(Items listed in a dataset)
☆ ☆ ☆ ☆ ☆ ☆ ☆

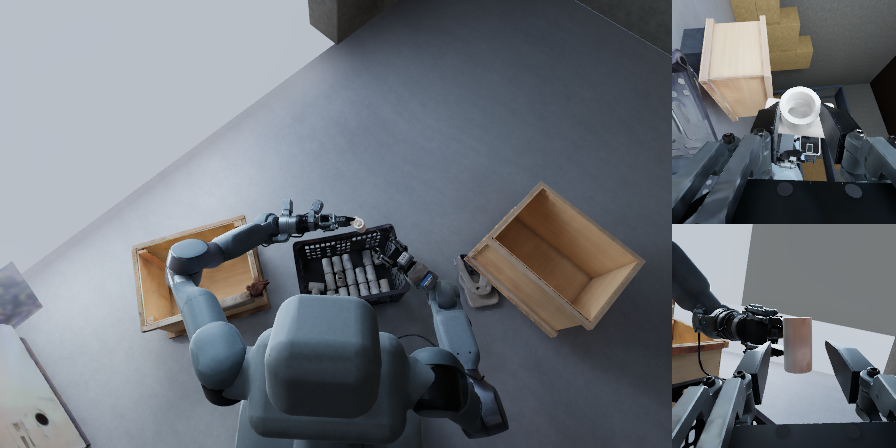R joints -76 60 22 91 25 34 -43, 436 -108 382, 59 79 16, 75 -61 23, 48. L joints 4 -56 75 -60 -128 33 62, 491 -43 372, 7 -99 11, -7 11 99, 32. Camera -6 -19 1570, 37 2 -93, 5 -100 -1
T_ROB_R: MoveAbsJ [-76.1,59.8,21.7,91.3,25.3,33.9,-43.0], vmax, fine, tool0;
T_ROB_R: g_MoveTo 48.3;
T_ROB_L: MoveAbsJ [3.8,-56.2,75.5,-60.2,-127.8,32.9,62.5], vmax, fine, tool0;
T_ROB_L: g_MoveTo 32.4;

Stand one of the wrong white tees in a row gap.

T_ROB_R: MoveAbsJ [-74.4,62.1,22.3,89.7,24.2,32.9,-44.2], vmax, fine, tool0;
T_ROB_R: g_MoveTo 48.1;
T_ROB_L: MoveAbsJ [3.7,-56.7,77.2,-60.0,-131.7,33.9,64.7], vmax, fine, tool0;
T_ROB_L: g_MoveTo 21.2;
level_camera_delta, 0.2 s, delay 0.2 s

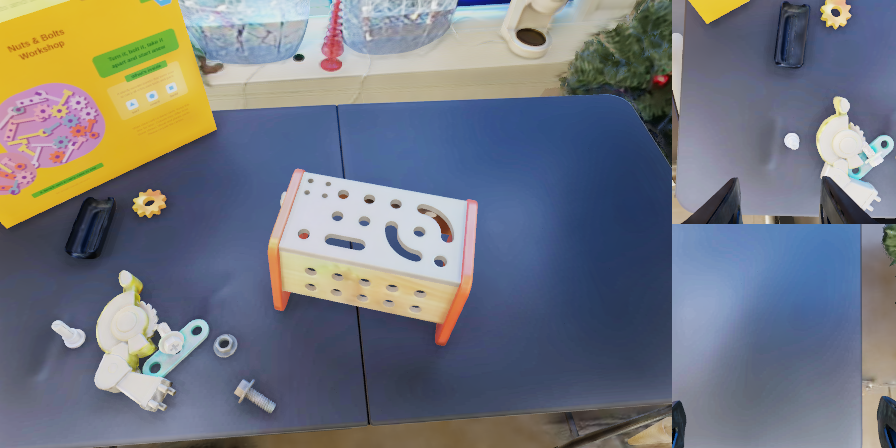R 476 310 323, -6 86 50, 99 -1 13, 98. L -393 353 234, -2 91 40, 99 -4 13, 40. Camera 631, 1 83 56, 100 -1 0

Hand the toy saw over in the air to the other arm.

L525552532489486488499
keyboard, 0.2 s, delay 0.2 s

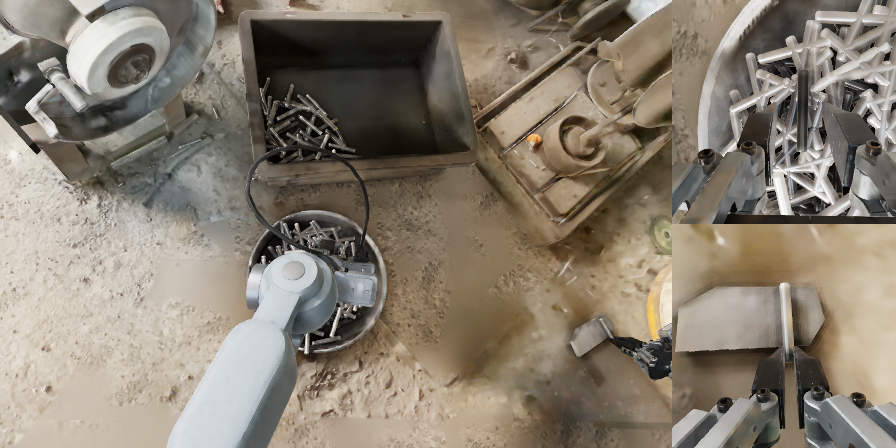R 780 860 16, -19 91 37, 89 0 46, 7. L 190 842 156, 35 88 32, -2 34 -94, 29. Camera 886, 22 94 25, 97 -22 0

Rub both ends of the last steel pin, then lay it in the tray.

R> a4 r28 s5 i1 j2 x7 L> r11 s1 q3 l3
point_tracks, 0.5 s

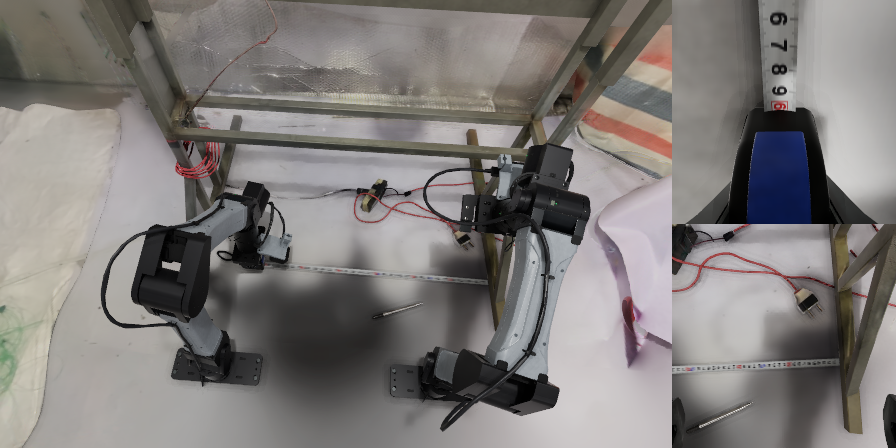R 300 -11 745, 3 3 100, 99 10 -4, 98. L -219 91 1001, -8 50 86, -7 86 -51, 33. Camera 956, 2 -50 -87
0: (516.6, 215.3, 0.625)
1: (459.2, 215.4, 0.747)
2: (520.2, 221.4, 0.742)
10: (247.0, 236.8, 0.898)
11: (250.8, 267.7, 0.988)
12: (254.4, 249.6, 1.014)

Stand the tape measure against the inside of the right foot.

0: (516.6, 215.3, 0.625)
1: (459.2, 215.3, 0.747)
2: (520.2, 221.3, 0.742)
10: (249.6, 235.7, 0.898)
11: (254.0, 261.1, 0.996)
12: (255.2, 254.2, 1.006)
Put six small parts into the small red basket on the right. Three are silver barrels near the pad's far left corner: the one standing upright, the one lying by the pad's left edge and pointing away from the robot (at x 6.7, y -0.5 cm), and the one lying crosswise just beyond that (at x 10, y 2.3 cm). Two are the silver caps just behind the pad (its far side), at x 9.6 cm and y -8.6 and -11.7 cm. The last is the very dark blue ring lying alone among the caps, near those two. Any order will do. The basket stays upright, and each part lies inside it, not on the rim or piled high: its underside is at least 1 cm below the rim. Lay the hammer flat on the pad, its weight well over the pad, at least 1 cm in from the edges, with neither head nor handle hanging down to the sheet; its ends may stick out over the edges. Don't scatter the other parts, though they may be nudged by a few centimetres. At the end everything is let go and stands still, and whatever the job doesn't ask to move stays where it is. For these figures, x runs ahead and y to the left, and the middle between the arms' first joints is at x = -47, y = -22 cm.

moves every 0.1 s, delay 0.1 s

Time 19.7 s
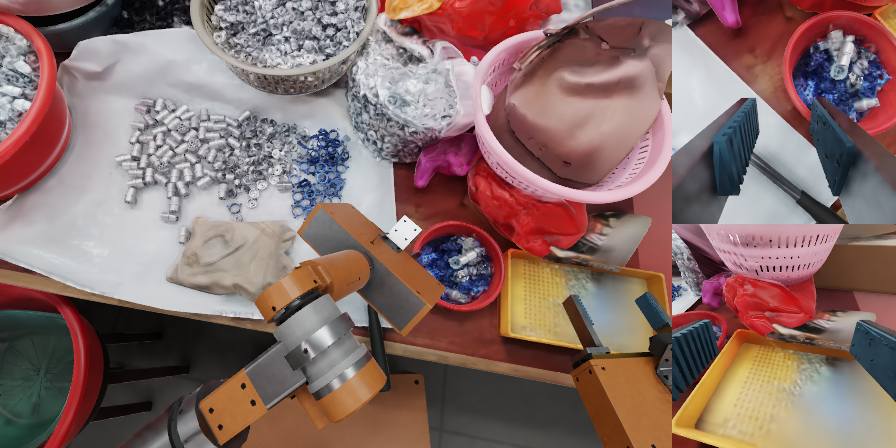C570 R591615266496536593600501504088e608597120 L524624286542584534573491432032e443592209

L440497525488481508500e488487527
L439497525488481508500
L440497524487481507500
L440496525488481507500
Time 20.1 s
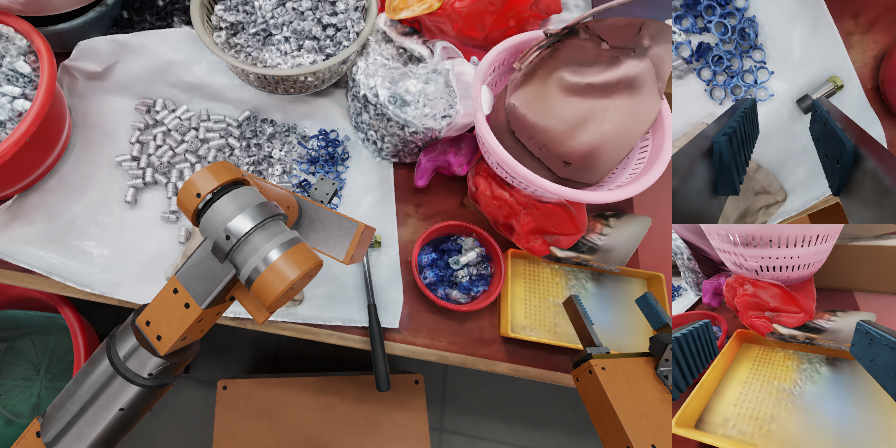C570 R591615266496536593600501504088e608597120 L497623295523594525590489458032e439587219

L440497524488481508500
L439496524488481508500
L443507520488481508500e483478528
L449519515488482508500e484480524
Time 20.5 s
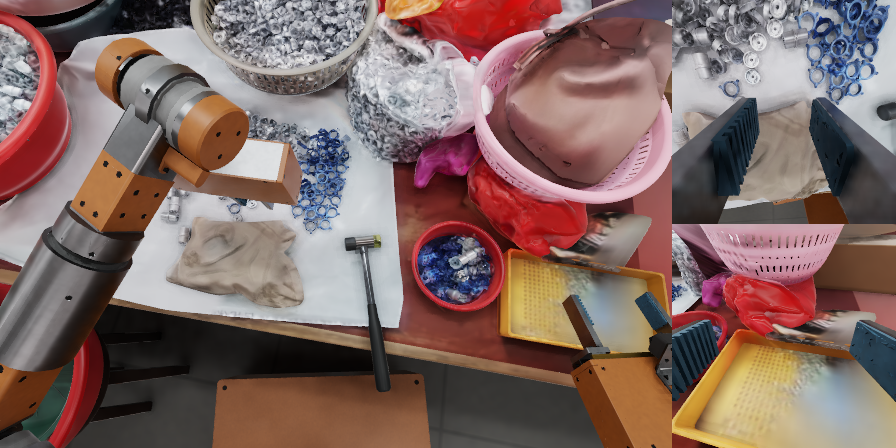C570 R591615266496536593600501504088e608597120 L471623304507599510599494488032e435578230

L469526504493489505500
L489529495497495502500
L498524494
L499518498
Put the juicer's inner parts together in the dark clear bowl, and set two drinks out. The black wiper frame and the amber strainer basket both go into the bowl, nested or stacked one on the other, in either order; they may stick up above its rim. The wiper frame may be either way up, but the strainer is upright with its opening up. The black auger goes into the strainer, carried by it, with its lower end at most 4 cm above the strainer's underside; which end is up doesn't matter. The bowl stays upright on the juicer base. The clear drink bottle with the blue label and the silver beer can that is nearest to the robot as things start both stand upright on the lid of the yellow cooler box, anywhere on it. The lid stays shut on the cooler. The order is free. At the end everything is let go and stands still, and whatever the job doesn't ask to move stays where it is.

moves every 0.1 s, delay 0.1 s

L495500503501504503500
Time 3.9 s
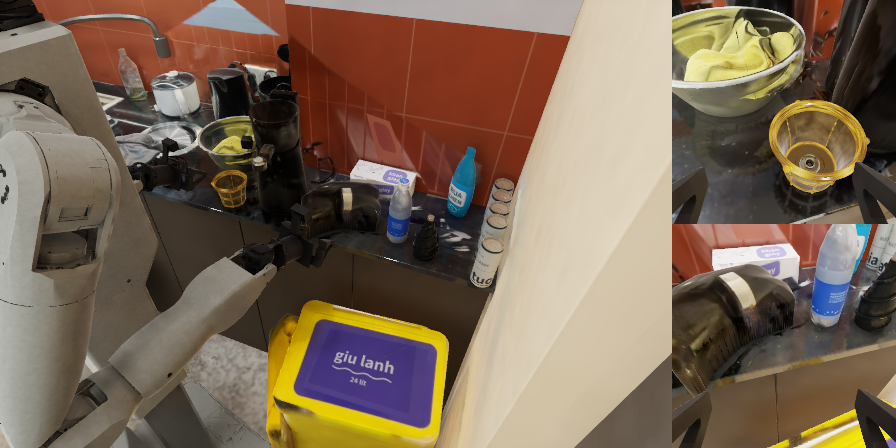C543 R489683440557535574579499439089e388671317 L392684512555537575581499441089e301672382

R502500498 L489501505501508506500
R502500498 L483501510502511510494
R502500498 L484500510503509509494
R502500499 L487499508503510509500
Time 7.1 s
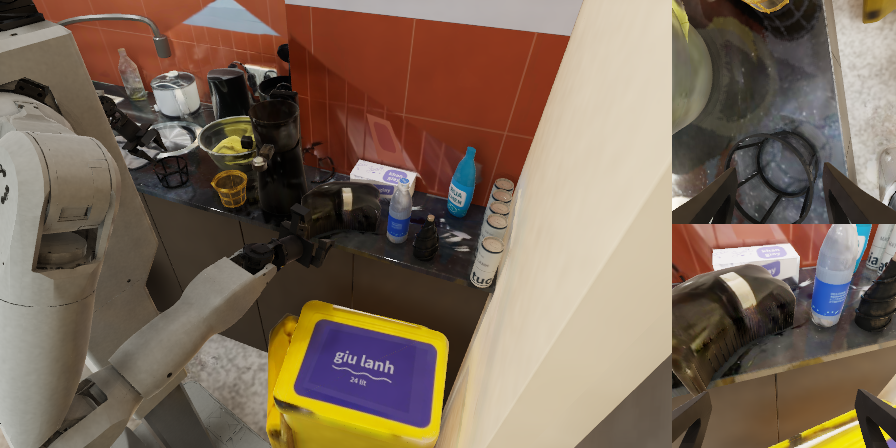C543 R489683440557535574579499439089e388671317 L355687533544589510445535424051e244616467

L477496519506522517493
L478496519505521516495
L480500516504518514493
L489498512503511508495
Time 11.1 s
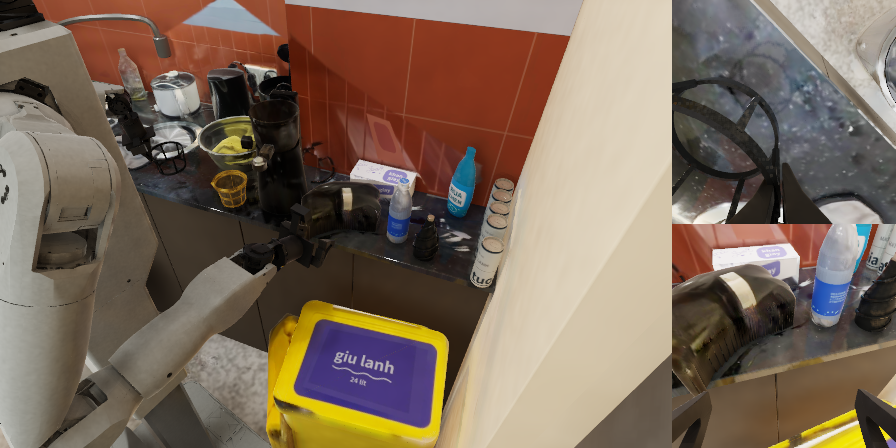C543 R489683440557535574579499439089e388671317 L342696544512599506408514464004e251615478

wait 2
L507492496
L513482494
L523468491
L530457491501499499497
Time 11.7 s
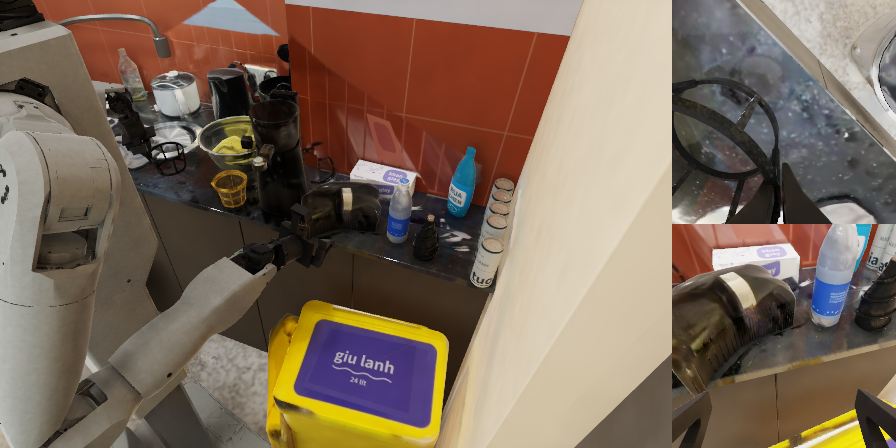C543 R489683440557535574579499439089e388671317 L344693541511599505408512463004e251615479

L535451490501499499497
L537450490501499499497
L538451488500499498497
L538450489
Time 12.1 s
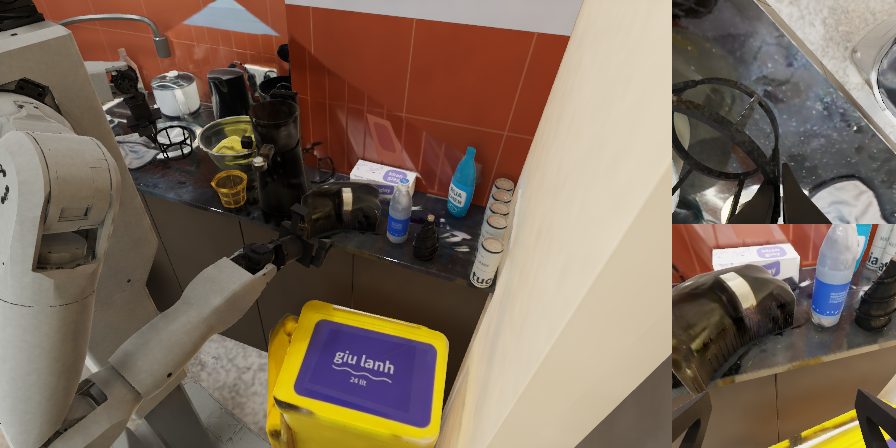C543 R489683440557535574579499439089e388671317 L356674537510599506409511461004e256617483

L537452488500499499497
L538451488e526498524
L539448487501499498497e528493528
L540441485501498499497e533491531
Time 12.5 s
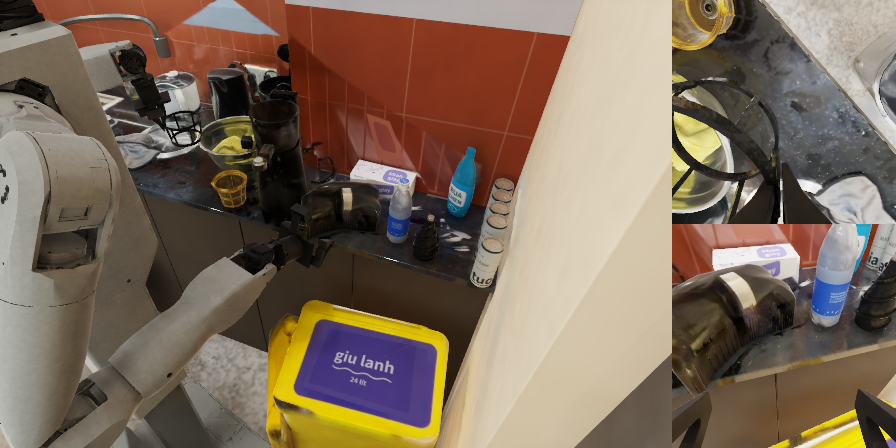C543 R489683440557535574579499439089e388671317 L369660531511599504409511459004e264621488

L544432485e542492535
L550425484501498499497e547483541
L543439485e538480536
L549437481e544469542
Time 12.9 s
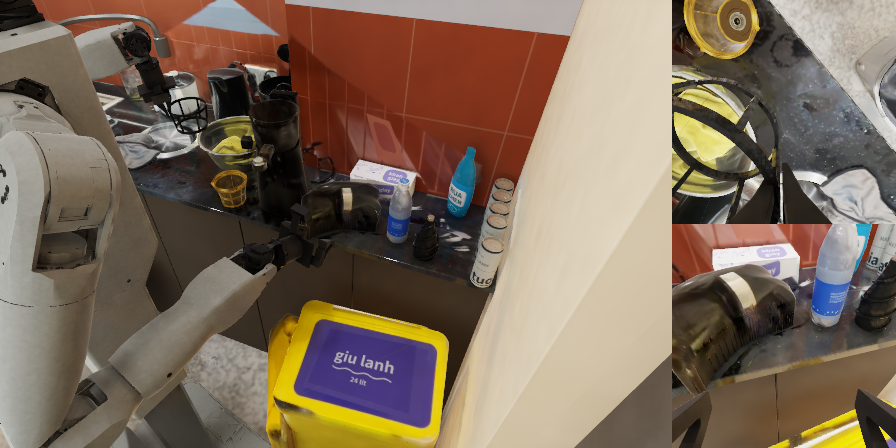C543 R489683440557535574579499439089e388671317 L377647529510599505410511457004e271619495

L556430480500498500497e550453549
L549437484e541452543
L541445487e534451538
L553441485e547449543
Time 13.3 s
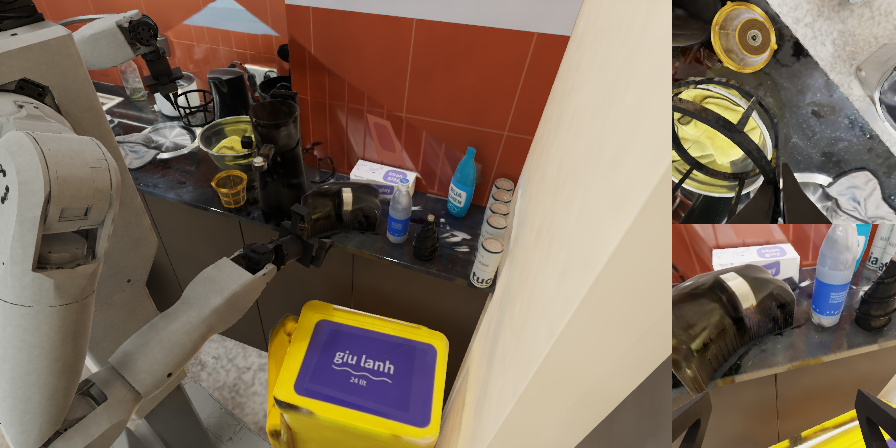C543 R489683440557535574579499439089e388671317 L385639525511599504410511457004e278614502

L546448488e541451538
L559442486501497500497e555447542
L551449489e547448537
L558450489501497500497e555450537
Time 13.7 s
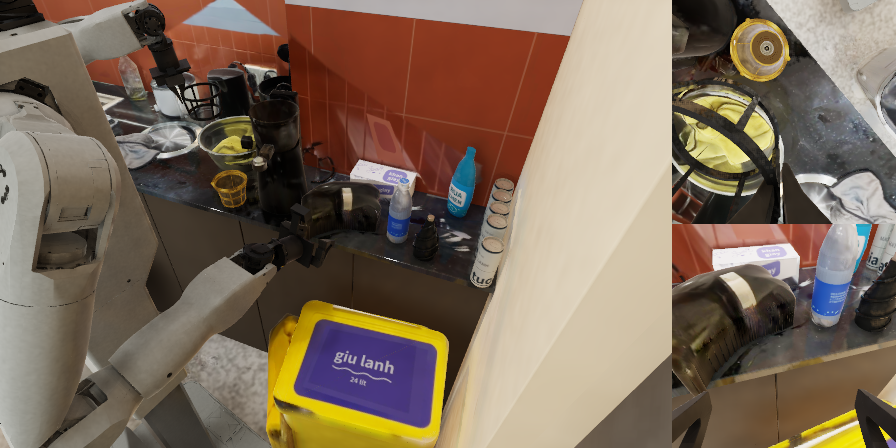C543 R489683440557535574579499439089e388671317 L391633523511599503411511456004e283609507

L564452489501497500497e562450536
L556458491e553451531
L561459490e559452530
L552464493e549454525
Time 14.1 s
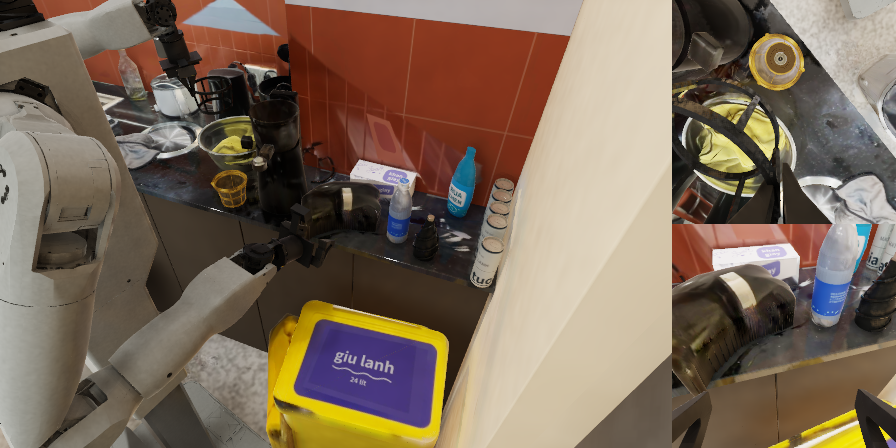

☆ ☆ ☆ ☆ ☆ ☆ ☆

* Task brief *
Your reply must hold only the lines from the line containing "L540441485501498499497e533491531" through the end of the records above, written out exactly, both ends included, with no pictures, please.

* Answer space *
L540441485501498499497e533491531
Time 12.5 s
C543 R489683440557535574579499439089e388671317 L369660531511599504409511459004e264621488

L544432485e542492535
L550425484501498499497e547483541
L543439485e538480536
L549437481e544469542
Time 12.9 s
C543 R489683440557535574579499439089e388671317 L377647529510599505410511457004e271619495

L556430480500498500497e550453549
L549437484e541452543
L541445487e534451538
L553441485e547449543
Time 13.3 s
C543 R489683440557535574579499439089e388671317 L385639525511599504410511457004e278614502

L546448488e541451538
L559442486501497500497e555447542
L551449489e547448537
L558450489501497500497e555450537
Time 13.7 s
C543 R489683440557535574579499439089e388671317 L391633523511599503411511456004e283609507

L564452489501497500497e562450536
L556458491e553451531
L561459490e559452530
L552464493e549454525
Time 14.1 s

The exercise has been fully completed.